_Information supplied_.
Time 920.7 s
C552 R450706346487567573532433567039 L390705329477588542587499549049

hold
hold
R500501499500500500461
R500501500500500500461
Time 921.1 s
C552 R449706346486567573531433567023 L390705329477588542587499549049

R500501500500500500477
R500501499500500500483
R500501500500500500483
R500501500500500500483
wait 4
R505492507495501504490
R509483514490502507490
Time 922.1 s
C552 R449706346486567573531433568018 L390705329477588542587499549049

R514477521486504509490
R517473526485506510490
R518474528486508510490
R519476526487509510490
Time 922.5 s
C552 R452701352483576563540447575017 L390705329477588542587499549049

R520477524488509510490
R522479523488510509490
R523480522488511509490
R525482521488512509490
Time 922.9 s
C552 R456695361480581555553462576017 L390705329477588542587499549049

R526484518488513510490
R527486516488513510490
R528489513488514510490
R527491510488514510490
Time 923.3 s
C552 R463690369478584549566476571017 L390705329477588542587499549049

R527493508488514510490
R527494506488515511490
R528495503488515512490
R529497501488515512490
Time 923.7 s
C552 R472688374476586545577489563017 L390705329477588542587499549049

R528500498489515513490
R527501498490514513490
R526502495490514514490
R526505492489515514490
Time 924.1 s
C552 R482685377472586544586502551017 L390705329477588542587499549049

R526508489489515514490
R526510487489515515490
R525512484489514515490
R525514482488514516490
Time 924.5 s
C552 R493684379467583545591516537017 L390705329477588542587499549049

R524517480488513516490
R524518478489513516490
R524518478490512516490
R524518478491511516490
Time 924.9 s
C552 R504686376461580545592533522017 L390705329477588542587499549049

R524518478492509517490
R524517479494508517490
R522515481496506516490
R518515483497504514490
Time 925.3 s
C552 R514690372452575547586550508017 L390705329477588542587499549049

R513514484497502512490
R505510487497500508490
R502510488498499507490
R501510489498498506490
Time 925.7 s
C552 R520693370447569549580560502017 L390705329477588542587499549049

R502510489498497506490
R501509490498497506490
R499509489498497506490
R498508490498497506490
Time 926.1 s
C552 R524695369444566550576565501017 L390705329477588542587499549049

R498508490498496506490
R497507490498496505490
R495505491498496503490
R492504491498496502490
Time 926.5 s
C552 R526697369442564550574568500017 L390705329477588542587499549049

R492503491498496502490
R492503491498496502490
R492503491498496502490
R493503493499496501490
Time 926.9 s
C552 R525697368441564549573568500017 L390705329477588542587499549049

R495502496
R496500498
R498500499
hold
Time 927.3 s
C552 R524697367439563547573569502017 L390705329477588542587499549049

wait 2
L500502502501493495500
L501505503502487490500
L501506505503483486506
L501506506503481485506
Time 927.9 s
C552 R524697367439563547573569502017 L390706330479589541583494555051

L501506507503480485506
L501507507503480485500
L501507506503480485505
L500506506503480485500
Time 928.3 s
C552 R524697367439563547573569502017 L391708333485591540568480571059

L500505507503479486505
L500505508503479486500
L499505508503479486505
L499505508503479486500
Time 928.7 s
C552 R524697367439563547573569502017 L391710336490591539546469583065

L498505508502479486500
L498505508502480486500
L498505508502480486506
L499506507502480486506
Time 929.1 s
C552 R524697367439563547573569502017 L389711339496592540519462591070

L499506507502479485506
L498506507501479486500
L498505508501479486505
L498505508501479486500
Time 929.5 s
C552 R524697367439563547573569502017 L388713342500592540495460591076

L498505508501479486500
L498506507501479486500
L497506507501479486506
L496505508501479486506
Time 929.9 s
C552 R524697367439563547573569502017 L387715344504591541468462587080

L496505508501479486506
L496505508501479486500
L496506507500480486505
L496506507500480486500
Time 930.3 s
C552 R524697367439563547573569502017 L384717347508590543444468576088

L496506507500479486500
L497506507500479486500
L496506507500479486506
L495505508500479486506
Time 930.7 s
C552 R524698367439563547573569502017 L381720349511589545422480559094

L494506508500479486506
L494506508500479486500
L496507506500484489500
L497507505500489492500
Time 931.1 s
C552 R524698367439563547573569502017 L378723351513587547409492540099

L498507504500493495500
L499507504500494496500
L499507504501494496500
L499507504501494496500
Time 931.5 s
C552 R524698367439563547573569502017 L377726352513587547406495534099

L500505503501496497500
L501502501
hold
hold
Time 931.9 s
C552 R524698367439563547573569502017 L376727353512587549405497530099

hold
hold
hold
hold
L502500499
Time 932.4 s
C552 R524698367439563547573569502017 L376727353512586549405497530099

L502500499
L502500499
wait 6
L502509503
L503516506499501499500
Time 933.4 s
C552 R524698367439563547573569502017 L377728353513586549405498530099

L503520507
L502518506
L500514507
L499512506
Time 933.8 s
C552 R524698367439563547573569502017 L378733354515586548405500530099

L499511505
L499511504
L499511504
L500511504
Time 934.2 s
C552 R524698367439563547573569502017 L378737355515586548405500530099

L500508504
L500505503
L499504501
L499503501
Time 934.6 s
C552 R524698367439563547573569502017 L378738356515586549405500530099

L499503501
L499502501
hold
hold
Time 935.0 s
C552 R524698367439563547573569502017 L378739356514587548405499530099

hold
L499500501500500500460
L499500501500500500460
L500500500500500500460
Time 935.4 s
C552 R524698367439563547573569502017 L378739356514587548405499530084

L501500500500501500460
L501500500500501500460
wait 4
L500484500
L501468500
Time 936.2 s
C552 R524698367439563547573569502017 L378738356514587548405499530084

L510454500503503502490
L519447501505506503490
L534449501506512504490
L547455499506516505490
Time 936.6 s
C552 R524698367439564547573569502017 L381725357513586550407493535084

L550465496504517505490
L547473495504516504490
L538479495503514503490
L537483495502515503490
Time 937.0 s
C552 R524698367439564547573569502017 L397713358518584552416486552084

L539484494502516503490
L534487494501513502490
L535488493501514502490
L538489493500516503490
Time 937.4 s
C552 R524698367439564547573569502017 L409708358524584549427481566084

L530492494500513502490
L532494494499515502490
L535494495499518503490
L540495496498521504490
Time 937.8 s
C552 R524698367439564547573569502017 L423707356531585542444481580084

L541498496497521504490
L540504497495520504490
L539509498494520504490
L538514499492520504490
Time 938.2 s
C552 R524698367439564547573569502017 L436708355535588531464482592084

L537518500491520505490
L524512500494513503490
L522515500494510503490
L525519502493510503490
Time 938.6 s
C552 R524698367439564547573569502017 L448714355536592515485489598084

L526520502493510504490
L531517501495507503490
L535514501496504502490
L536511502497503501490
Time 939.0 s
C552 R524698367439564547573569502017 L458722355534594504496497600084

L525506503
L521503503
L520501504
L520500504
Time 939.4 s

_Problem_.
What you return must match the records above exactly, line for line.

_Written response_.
Time 920.7 s
C552 R450706346487567573532433567039 L390705329477588542587499549049

hold
hold
R500501499500500500461
R500501500500500500461
Time 921.1 s
C552 R449706346486567573531433567023 L390705329477588542587499549049

R500501500500500500477
R500501499500500500483
R500501500500500500483
R500501500500500500483
wait 4
R505492507495501504490
R509483514490502507490
Time 922.1 s
C552 R449706346486567573531433568018 L390705329477588542587499549049

R514477521486504509490
R517473526485506510490
R518474528486508510490
R519476526487509510490
Time 922.5 s
C552 R452701352483576563540447575017 L390705329477588542587499549049

R520477524488509510490
R522479523488510509490
R523480522488511509490
R525482521488512509490
Time 922.9 s
C552 R456695361480581555553462576017 L390705329477588542587499549049

R526484518488513510490
R527486516488513510490
R528489513488514510490
R527491510488514510490
Time 923.3 s
C552 R463690369478584549566476571017 L390705329477588542587499549049

R527493508488514510490
R527494506488515511490
R528495503488515512490
R529497501488515512490
Time 923.7 s
C552 R472688374476586545577489563017 L390705329477588542587499549049

R528500498489515513490
R527501498490514513490
R526502495490514514490
R526505492489515514490
Time 924.1 s
C552 R482685377472586544586502551017 L390705329477588542587499549049

R526508489489515514490
R526510487489515515490
R525512484489514515490
R525514482488514516490
Time 924.5 s
C552 R493684379467583545591516537017 L390705329477588542587499549049

R524517480488513516490
R524518478489513516490
R524518478490512516490
R524518478491511516490
Time 924.9 s
C552 R504686376461580545592533522017 L390705329477588542587499549049

R524518478492509517490
R524517479494508517490
R522515481496506516490
R518515483497504514490
Time 925.3 s
C552 R514690372452575547586550508017 L390705329477588542587499549049

R513514484497502512490
R505510487497500508490
R502510488498499507490
R501510489498498506490
Time 925.7 s
C552 R520693370447569549580560502017 L390705329477588542587499549049

R502510489498497506490
R501509490498497506490
R499509489498497506490
R498508490498497506490
Time 926.1 s
C552 R524695369444566550576565501017 L390705329477588542587499549049

R498508490498496506490
R497507490498496505490
R495505491498496503490
R492504491498496502490
Time 926.5 s
C552 R526697369442564550574568500017 L390705329477588542587499549049

R492503491498496502490
R492503491498496502490
R492503491498496502490
R493503493499496501490
Time 926.9 s
C552 R525697368441564549573568500017 L390705329477588542587499549049

R495502496
R496500498
R498500499
hold
Time 927.3 s
C552 R524697367439563547573569502017 L390705329477588542587499549049

wait 2
L500502502501493495500
L501505503502487490500
L501506505503483486506
L501506506503481485506
Time 927.9 s
C552 R524697367439563547573569502017 L390706330479589541583494555051

L501506507503480485506
L501507507503480485500
L501507506503480485505
L500506506503480485500
Time 928.3 s
C552 R524697367439563547573569502017 L391708333485591540568480571059

L500505507503479486505
L500505508503479486500
L499505508503479486505
L499505508503479486500
Time 928.7 s
C552 R524697367439563547573569502017 L391710336490591539546469583065

L498505508502479486500
L498505508502480486500
L498505508502480486506
L499506507502480486506
Time 929.1 s
C552 R524697367439563547573569502017 L389711339496592540519462591070

L499506507502479485506
L498506507501479486500
L498505508501479486505
L498505508501479486500
Time 929.5 s
C552 R524697367439563547573569502017 L388713342500592540495460591076

L498505508501479486500
L498506507501479486500
L497506507501479486506
L496505508501479486506
Time 929.9 s
C552 R524697367439563547573569502017 L387715344504591541468462587080

L496505508501479486506
L496505508501479486500
L496506507500480486505
L496506507500480486500
Time 930.3 s
C552 R524697367439563547573569502017 L384717347508590543444468576088

L496506507500479486500
L497506507500479486500
L496506507500479486506
L495505508500479486506
Time 930.7 s
C552 R524698367439563547573569502017 L381720349511589545422480559094

L494506508500479486506
L494506508500479486500
L496507506500484489500
L497507505500489492500
Time 931.1 s
C552 R524698367439563547573569502017 L378723351513587547409492540099

L498507504500493495500
L499507504500494496500
L499507504501494496500
L499507504501494496500
Time 931.5 s
C552 R524698367439563547573569502017 L377726352513587547406495534099

L500505503501496497500
L501502501
hold
hold
Time 931.9 s
C552 R524698367439563547573569502017 L376727353512587549405497530099

hold
hold
hold
hold
L502500499
Time 932.4 s
C552 R524698367439563547573569502017 L376727353512586549405497530099

L502500499
L502500499
wait 6
L502509503
L503516506499501499500
Time 933.4 s
C552 R524698367439563547573569502017 L377728353513586549405498530099

L503520507
L502518506
L500514507
L499512506
Time 933.8 s
C552 R524698367439563547573569502017 L378733354515586548405500530099

L499511505
L499511504
L499511504
L500511504
Time 934.2 s
C552 R524698367439563547573569502017 L378737355515586548405500530099

L500508504
L500505503
L499504501
L499503501
Time 934.6 s
C552 R524698367439563547573569502017 L378738356515586549405500530099

L499503501
L499502501
hold
hold
Time 935.0 s
C552 R524698367439563547573569502017 L378739356514587548405499530099

hold
L499500501500500500460
L499500501500500500460
L500500500500500500460
Time 935.4 s
C552 R524698367439563547573569502017 L378739356514587548405499530084

L501500500500501500460
L501500500500501500460
wait 4
L500484500
L501468500
Time 936.2 s
C552 R524698367439563547573569502017 L378738356514587548405499530084

L510454500503503502490
L519447501505506503490
L534449501506512504490
L547455499506516505490
Time 936.6 s
C552 R524698367439564547573569502017 L381725357513586550407493535084

L550465496504517505490
L547473495504516504490
L538479495503514503490
L537483495502515503490
Time 937.0 s
C552 R524698367439564547573569502017 L397713358518584552416486552084

L539484494502516503490
L534487494501513502490
L535488493501514502490
L538489493500516503490
Time 937.4 s
C552 R524698367439564547573569502017 L409708358524584549427481566084

L530492494500513502490
L532494494499515502490
L535494495499518503490
L540495496498521504490
Time 937.8 s
C552 R524698367439564547573569502017 L423707356531585542444481580084

L541498496497521504490
L540504497495520504490
L539509498494520504490
L538514499492520504490
Time 938.2 s
C552 R524698367439564547573569502017 L436708355535588531464482592084

L537518500491520505490
L524512500494513503490
L522515500494510503490
L525519502493510503490
Time 938.6 s
C552 R524698367439564547573569502017 L448714355536592515485489598084

L526520502493510504490
L531517501495507503490
L535514501496504502490
L536511502497503501490
Time 939.0 s
C552 R524698367439564547573569502017 L458722355534594504496497600084

L525506503
L521503503
L520501504
L520500504
Time 939.4 s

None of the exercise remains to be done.